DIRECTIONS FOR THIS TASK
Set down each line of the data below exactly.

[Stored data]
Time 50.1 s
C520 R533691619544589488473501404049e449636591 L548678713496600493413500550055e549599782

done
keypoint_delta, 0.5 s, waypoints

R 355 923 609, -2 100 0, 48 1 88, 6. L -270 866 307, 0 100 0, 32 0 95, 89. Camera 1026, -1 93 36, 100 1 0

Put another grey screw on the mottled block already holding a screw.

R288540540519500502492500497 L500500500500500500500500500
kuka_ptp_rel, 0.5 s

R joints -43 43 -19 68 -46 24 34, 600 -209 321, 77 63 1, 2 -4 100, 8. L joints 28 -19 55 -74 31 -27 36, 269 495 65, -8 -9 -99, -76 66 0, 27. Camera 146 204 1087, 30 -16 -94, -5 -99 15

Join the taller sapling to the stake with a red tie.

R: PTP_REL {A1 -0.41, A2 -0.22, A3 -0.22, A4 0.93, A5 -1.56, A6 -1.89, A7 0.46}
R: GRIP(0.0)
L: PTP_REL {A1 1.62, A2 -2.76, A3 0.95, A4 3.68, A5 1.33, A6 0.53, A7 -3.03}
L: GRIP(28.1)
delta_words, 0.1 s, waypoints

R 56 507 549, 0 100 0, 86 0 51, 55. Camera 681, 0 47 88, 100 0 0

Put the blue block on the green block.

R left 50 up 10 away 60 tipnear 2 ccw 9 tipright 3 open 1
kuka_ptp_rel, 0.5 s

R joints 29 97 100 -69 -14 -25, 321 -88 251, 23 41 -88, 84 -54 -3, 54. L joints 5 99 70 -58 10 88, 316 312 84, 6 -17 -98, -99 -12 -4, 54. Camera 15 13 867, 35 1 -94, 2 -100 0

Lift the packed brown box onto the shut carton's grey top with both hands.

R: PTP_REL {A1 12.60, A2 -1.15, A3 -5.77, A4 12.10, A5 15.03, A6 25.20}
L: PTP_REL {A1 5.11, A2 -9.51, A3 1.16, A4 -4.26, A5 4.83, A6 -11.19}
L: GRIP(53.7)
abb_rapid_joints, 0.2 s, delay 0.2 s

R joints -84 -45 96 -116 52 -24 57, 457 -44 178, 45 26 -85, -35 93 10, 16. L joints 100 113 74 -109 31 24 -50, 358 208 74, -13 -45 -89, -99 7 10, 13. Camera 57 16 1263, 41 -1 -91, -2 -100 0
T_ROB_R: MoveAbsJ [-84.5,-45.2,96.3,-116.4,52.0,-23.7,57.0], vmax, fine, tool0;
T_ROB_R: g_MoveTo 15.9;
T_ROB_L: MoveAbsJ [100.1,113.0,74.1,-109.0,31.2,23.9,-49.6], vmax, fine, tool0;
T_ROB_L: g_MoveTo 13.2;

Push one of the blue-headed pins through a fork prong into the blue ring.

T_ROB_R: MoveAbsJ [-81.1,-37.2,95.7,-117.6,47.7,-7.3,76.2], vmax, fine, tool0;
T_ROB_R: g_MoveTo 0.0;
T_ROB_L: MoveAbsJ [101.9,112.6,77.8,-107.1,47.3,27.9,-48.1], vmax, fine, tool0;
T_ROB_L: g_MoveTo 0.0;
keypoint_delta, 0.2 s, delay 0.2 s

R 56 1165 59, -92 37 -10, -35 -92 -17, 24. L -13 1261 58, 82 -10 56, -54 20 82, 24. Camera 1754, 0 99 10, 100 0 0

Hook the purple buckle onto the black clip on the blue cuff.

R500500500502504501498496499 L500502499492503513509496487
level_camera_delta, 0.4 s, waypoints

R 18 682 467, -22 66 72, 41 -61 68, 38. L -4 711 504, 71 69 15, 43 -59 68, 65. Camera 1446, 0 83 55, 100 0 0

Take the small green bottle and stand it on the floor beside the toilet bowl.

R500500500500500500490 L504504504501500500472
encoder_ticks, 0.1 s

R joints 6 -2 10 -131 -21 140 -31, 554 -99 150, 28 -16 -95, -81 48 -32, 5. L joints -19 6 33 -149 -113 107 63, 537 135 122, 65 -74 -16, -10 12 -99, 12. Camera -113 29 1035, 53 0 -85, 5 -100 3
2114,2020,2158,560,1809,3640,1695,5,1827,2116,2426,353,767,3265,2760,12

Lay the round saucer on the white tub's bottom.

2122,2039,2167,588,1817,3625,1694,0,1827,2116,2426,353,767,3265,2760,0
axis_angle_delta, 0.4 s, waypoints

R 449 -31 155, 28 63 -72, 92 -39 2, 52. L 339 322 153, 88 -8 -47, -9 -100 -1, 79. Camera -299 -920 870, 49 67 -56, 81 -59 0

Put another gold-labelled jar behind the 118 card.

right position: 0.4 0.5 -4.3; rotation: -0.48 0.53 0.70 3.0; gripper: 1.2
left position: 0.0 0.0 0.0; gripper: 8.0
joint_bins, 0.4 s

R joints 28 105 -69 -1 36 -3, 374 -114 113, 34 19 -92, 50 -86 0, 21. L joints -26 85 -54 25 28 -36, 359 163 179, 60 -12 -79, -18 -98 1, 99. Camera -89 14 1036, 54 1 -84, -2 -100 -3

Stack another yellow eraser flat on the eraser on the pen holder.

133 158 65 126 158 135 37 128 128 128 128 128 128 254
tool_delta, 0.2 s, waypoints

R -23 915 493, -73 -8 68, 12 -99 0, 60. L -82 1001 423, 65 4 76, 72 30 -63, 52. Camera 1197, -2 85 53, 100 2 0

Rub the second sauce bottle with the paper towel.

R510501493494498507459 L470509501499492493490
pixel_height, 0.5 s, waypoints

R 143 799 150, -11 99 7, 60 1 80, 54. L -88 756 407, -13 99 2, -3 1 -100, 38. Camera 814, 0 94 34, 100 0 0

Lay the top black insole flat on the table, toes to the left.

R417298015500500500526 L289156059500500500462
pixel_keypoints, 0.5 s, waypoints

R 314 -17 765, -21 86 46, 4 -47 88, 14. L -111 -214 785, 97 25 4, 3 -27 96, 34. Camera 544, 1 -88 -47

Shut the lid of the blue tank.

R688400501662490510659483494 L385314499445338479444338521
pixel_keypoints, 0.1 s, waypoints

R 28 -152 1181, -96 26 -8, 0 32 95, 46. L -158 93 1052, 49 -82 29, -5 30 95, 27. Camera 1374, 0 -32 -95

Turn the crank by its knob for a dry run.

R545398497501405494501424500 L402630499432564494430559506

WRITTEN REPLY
Time 50.1 s
C520 R533691619544589488473501404049e449636591 L548678713496600493413500550055e549599782

done
keypoint_delta, 0.5 s, waypoints

R 355 923 609, -2 100 0, 48 1 88, 6. L -270 866 307, 0 100 0, 32 0 95, 89. Camera 1026, -1 93 36, 100 1 0

Put another grey screw on the mottled block already holding a screw.

R288540540519500502492500497 L500500500500500500500500500
kuka_ptp_rel, 0.5 s

R joints -43 43 -19 68 -46 24 34, 600 -209 321, 77 63 1, 2 -4 100, 8. L joints 28 -19 55 -74 31 -27 36, 269 495 65, -8 -9 -99, -76 66 0, 27. Camera 146 204 1087, 30 -16 -94, -5 -99 15

Join the taller sapling to the stake with a red tie.

R: PTP_REL {A1 -0.41, A2 -0.22, A3 -0.22, A4 0.93, A5 -1.56, A6 -1.89, A7 0.46}
R: GRIP(0.0)
L: PTP_REL {A1 1.62, A2 -2.76, A3 0.95, A4 3.68, A5 1.33, A6 0.53, A7 -3.03}
L: GRIP(28.1)
delta_words, 0.1 s, waypoints

R 56 507 549, 0 100 0, 86 0 51, 55. Camera 681, 0 47 88, 100 0 0

Put the blue block on the green block.

R left 50 up 10 away 60 tipnear 2 ccw 9 tipright 3 open 1
kuka_ptp_rel, 0.5 s

R joints 29 97 100 -69 -14 -25, 321 -88 251, 23 41 -88, 84 -54 -3, 54. L joints 5 99 70 -58 10 88, 316 312 84, 6 -17 -98, -99 -12 -4, 54. Camera 15 13 867, 35 1 -94, 2 -100 0

Lift the packed brown box onto the shut carton's grey top with both hands.

R: PTP_REL {A1 12.60, A2 -1.15, A3 -5.77, A4 12.10, A5 15.03, A6 25.20}
L: PTP_REL {A1 5.11, A2 -9.51, A3 1.16, A4 -4.26, A5 4.83, A6 -11.19}
L: GRIP(53.7)
abb_rapid_joints, 0.2 s, delay 0.2 s

R joints -84 -45 96 -116 52 -24 57, 457 -44 178, 45 26 -85, -35 93 10, 16. L joints 100 113 74 -109 31 24 -50, 358 208 74, -13 -45 -89, -99 7 10, 13. Camera 57 16 1263, 41 -1 -91, -2 -100 0
T_ROB_R: MoveAbsJ [-84.5,-45.2,96.3,-116.4,52.0,-23.7,57.0], vmax, fine, tool0;
T_ROB_R: g_MoveTo 15.9;
T_ROB_L: MoveAbsJ [100.1,113.0,74.1,-109.0,31.2,23.9,-49.6], vmax, fine, tool0;
T_ROB_L: g_MoveTo 13.2;

Push one of the blue-headed pins through a fork prong into the blue ring.

T_ROB_R: MoveAbsJ [-81.1,-37.2,95.7,-117.6,47.7,-7.3,76.2], vmax, fine, tool0;
T_ROB_R: g_MoveTo 0.0;
T_ROB_L: MoveAbsJ [101.9,112.6,77.8,-107.1,47.3,27.9,-48.1], vmax, fine, tool0;
T_ROB_L: g_MoveTo 0.0;
keypoint_delta, 0.2 s, delay 0.2 s

R 56 1165 59, -92 37 -10, -35 -92 -17, 24. L -13 1261 58, 82 -10 56, -54 20 82, 24. Camera 1754, 0 99 10, 100 0 0

Hook the purple buckle onto the black clip on the blue cuff.

R500500500502504501498496499 L500502499492503513509496487
level_camera_delta, 0.4 s, waypoints

R 18 682 467, -22 66 72, 41 -61 68, 38. L -4 711 504, 71 69 15, 43 -59 68, 65. Camera 1446, 0 83 55, 100 0 0

Take the small green bottle and stand it on the floor beside the toilet bowl.

R500500500500500500490 L504504504501500500472
encoder_ticks, 0.1 s

R joints 6 -2 10 -131 -21 140 -31, 554 -99 150, 28 -16 -95, -81 48 -32, 5. L joints -19 6 33 -149 -113 107 63, 537 135 122, 65 -74 -16, -10 12 -99, 12. Camera -113 29 1035, 53 0 -85, 5 -100 3
2114,2020,2158,560,1809,3640,1695,5,1827,2116,2426,353,767,3265,2760,12

Lay the round saucer on the white tub's bottom.

2122,2039,2167,588,1817,3625,1694,0,1827,2116,2426,353,767,3265,2760,0
axis_angle_delta, 0.4 s, waypoints

R 449 -31 155, 28 63 -72, 92 -39 2, 52. L 339 322 153, 88 -8 -47, -9 -100 -1, 79. Camera -299 -920 870, 49 67 -56, 81 -59 0

Put another gold-labelled jar behind the 118 card.

right position: 0.4 0.5 -4.3; rotation: -0.48 0.53 0.70 3.0; gripper: 1.2
left position: 0.0 0.0 0.0; gripper: 8.0
joint_bins, 0.4 s

R joints 28 105 -69 -1 36 -3, 374 -114 113, 34 19 -92, 50 -86 0, 21. L joints -26 85 -54 25 28 -36, 359 163 179, 60 -12 -79, -18 -98 1, 99. Camera -89 14 1036, 54 1 -84, -2 -100 -3

Stack another yellow eraser flat on the eraser on the pen holder.

133 158 65 126 158 135 37 128 128 128 128 128 128 254
tool_delta, 0.2 s, waypoints

R -23 915 493, -73 -8 68, 12 -99 0, 60. L -82 1001 423, 65 4 76, 72 30 -63, 52. Camera 1197, -2 85 53, 100 2 0

Rub the second sauce bottle with the paper towel.

R510501493494498507459 L470509501499492493490
pixel_height, 0.5 s, waypoints

R 143 799 150, -11 99 7, 60 1 80, 54. L -88 756 407, -13 99 2, -3 1 -100, 38. Camera 814, 0 94 34, 100 0 0

Lay the top black insole flat on the table, toes to the left.

R417298015500500500526 L289156059500500500462
pixel_keypoints, 0.5 s, waypoints

R 314 -17 765, -21 86 46, 4 -47 88, 14. L -111 -214 785, 97 25 4, 3 -27 96, 34. Camera 544, 1 -88 -47

Shut the lid of the blue tank.

R688400501662490510659483494 L385314499445338479444338521
pixel_keypoints, 0.1 s, waypoints

R 28 -152 1181, -96 26 -8, 0 32 95, 46. L -158 93 1052, 49 -82 29, -5 30 95, 27. Camera 1374, 0 -32 -95

Turn the crank by its knob for a dry run.

R545398497501405494501424500 L402630499432564494430559506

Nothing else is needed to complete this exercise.